Solving ANF equations

Question

Can anyone suggest a method of solving a system of boolean equations in ANF form? Boolean equations in ANF form (Algebraic Normal Form ) are equations of the form of xor of products of boolean variables. For example (($x_1$ and $x_2$) xor ($x_2$ and $x_3$) xor ($x_1$ and $x_3$)$)=1$

Answer 1

It's impossible. ANF uses functions like $f:\{0,1\}\times \{0,1\} \to \{0,1\}$, and this has the effect of destroying information, i.e. the function doesn't have an inverse, so an algebraic solution is impossible. Use truth tables instead.

Answer 2

What about one variable at a time?

Let Z be your equation in ANF form, made up of variables A,B,C, etc.

Now convert Z AND A back into ANF form. If you end up with the same equation as Z then A must be true.

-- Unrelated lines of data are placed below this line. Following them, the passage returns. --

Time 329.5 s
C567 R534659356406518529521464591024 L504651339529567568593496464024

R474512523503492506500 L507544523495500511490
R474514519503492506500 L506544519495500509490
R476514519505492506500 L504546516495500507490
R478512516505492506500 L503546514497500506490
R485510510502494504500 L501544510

Otherwise try converting Z AND NOT A into ANF to see if A is false.

Lets try your example:

let Z = (($x_1$ and $x_2$) xor ($x_2$ and $x_3$) xor ($x_1$ and $x_3$))

lets try (Z and $x_1$) first

(Z and $x_1$) = (($x_1$ and $x_2$) xor ($x_2$ and $x_3$) xor ($x_1$ and $x_3$)) and $x_1$

(Z and $x_1$) = ($x_1$ and $x_2$) xor ($x_1$ and $x_2$ and $x_3$) xor ($x_1$ and $x_3$)

(Z and $x_1$) does not equal Z, so $x_1$ could either be false or have more than one solution.

now lets try (Z and not $x_1$)

(Z and not $x_1$) = (($x_1$ and $x_2$) xor ($x_2$ and $x_3$) xor ($x_1$ and $x_3$)) and (not $x_1$)

(Z and not $x_1$) = (($x_1$ and $x_2$) xor ($x_2$ and $x_3$) xor ($x_1$ and $x_3$)) and (true xor $x_1$)

(Z and not $x_1$) = ($x_1$ and $x_2$) xor ($x_2$ and $x_3$) xor ($x_1$ and $x_3$) xor ($x_1$ and $x_2$) xor ($x_1$ and $x_2$ and $x_3$) xor ($x_1$ and $x_3$)

(Z and not $x_1$) = ($x_2$ and $x_3$) xor ($x_1$ and $x_2$ and $x_3$)

(Z and not $x_1$) also does not equal Z. So it is likely there is more than 1 solution if there are any solutions. So to grab just one possible solution, pick any value for $x_1$ and simplify.

lets try $x_1$ = false

Z = ((false and $x_2$) xor ($x_2$ and $x_3$) xor (false and $x_3$))

Z = false xor ($x_2$ and $x_3$) xor false

Z = $x_2$ and $x_3$

leading to $x_2$ = true and $x_3$ = true, if $x_1$ = false

so ($x_1$, $x_2$, $x_3$) = (false, true, true) is one possible solution. And by backtracking and choosing a different substitution for $x_1$ you can get the other solution(s).

Now let $x_1$ = true to grab the other solutions.

Z = ((true and $x_2$) xor ($x_2$ and $x_3$) xor (true and $x_3$))

Z = $x_2$ xor ($x_2$ and $x_3$) xor $x_3$

Z = $x_2$ xor $x_3$ xor ($x_2$ and $x_3$)

Z = $x_2$ or $x_3$

leading to ($x_2$,$x_3$) = (false,true), (true,false) or (true,true), if $x_1$ = true.

So all the solutions to ($x_1$, $x_2$, $x_3$) are (false, true, true), (true, false, true), (true, true, false) and (true, true, true).